Relação com a mãe terra
Kateri Mitchell, indígena do povo Mohawk, é uma religiosa de Santa Ana, e sempre trabalhou sobre o tema da espiritualidade dos povos originários. Ela define os Mohawks, que foram um dos modelos para a Constituição dos EUA, como um povo forte e guerreiro, algo que os ajuda a ligarem-se a Deus, destacando a relação muito forte do seu povo com a Terra. Agradece aos seus pais pela formação espiritual da conectividade com a Terra e com a Criação de Deus, a relação com a água, que lhe permitiu ter uma identidade, ser perseverante, mergulhar em ministérios multiculturais que a ajudaram a ser o seu verdadeiro eu e a ser capaz de partilhar o que foi capaz de aprender com os outros.
Usando o símbolo da roda da medicina, que, segundo a tradição do seu povo, liga a criação e nos liga a todos, ela refletiu sobre a necessidade de superar todo o racismo e discriminação, porque somos parte da criação de Deus, chamados a partilhar os dons especiais que cada um recebeu. Ao mesmo tempo, pediu ajuda mútua, para reconhecer a ligação que provém dos dons recebidos, para assumir que juntos formamos a família humana, partilhando os dons que recebemos individualmente.

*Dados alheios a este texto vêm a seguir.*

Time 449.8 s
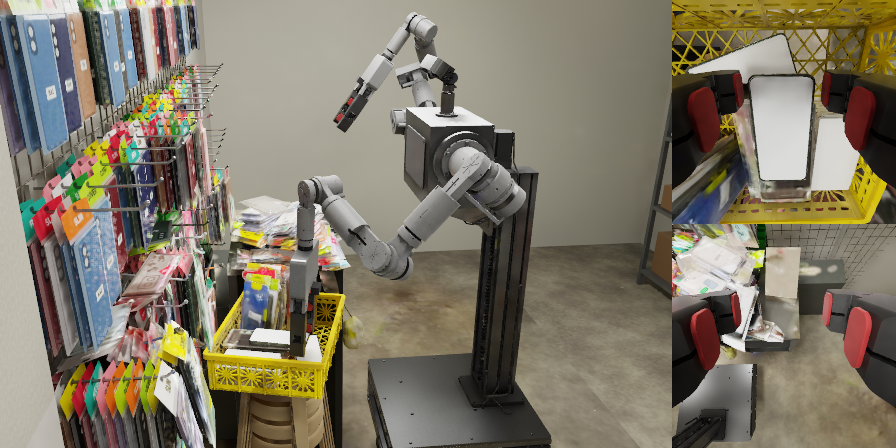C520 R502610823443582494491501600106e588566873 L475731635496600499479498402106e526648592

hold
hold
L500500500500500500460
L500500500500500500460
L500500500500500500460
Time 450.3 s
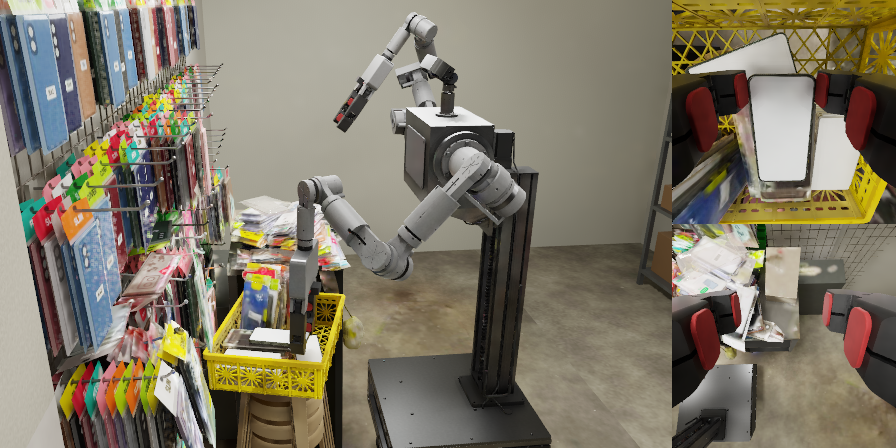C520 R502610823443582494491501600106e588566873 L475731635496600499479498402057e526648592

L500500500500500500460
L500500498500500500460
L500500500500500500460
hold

Valorizar a própria língua
Da Amazônia peruana, Yesica Patiachi, contou à visão do mundo do povo Harakbut, que se consideram filhos de uma árvore. A sua espiritualidade baseia-se no respeito pela ordem dos mundos, o que os leva a realizar diferentes ritos para expressar este respeito e a ouvir os sons da floresta como forma de se ligarem ao mundo e lerem as diferentes manifestações que a natureza lhes comunica. Respeitar o equilíbrio dos mundos é o caminho para uma vida plena no mundo Harakbut, o que deve levar ao respeito pelos espaços, a casa comum.

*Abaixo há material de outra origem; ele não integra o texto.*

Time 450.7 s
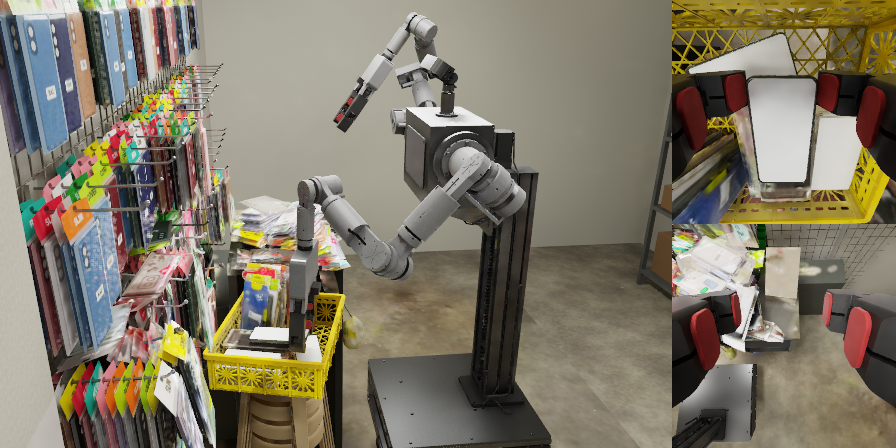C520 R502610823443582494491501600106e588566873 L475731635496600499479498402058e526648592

Um povo com uma grande capacidade de resiliência, tem avançado no caminho da interculturalidade, algo que também tem sido influenciado pelo fato de ter recebido o Deus cristão na sua cultura. Yesica, que foi auditora do Sínodo da Amazônia e é atualmente uma das conselheiras da REPAM, enfatizou a importância de cantar músicas católicas na sua língua, porque o canto sempre esteve presente na sua cultura, como forma de expressar o seu respeito pela floresta. Afirmou que desde que leu Laudato Si descobriu que o Papa Francisco é mais um harakbut que luta pelo respeito da floresta. Por isso insistiu na importância do respeito, de não quebrar o equilíbrio, como uma forma de Bem Viver, de manter o equilíbrio com a floresta.